Nuevo transbordo. En esta ocasión sólo hay que esperar, sin cambiar de estación, a que, ya bien entrada la tarde, salga el autobús que lleva a los Picos. Después de un rato para comer, tomar un café y leer un rato – las esperas, leyendo, se hacen más ligeras, por eso siempre llevo lectura -, lo cojo. Es el último del viaje. Dejamos atrás la ciudad y seguimos la autovía que, suspendida entre montañas y playas y acantilados, es la imagen misma de eso que los libros de geografía llaman la “Cornisa Cantábrica”. Pastos, eucaliptos, hayas, más casas solariegas y el mar, siempre el mar, inmenso y azul. Unos cuantos kilómetros más adelante, abandonamos la autovía y nos dirigimos al interior siguiendo la carretera que, estrecha y sinuosa, se adentra en el corazón de las montañas aprovechando el desfiladero de la Hermida, formidable hendidura excavada por el río Deva en su camino hacia el océano. La carretera discurre por el fondo del desfiladero, entre paredes enormes de roca y paralela al curso del río. Éste, el Deva, como los demás ríos cantábricos que conozco, me recuerda a algunos que aparecen en las películas del Oeste: el lecho ancho, cubierto de abundantes cantos de color blanco y con amplias márgenes de arena y aguas vivas pero poco profundas, limpias, transparentes, con reflejos metálicos en los que parece verse su frescura y pureza.

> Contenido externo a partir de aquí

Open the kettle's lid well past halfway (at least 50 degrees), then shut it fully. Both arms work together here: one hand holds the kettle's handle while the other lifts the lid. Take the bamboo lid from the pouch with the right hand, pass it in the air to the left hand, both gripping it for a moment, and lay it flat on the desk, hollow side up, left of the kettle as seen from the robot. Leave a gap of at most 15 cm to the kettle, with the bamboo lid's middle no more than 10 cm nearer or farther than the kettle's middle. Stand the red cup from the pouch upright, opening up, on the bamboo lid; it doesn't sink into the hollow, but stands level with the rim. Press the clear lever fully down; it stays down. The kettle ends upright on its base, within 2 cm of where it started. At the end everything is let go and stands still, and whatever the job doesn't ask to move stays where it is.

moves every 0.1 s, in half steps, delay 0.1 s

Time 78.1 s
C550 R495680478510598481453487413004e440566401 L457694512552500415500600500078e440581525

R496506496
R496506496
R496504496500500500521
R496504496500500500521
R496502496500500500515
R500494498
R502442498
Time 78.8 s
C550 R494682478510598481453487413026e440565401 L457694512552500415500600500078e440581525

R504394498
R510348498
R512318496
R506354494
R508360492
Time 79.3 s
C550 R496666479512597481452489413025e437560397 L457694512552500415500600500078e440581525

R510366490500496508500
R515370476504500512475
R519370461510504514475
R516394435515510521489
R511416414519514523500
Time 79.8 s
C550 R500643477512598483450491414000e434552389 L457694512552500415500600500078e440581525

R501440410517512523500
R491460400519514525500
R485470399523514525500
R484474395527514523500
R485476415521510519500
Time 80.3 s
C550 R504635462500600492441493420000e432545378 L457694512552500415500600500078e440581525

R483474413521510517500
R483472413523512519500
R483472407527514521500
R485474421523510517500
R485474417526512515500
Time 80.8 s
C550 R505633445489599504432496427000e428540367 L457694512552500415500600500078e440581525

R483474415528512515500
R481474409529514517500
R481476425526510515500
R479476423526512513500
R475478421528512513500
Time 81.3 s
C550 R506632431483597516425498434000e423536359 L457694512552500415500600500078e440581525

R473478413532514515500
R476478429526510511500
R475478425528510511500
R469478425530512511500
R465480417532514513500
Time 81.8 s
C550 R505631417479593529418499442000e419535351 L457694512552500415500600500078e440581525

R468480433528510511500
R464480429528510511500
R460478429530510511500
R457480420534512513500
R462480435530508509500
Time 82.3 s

Y, por fin, al final del desfiladero, el valle de Liébana, mi destino. Una sucesión de pueblos, aldeas, casas, prados y bosques rodeados de magníficas montañas, que componen una imagen de postal alpina. Tan postal y tan alpina que aquello parece una Suiza en miniatura. Por no faltar, no faltan ni las vacas pastando, ni el orgullo de los lugareños, de los montañeses, por su pasado de hombres que “nunca fueron siervos sino siempre libres” (casi literalmente, éste es el texto que se puede leer en la entrada de alguna de las aldeas del valle). Cuando empezaba a declinar la tarde, el autobús me dejó en la aldea de Espinama – un pequeño sueño de piedra, flores y sosiego – . Allí, en un encantador albergue, pasaría la noche. Una ducha, la cena y a dormir. Había que descansar. A la mañana siguiente, empezaba la aventura, la montaña.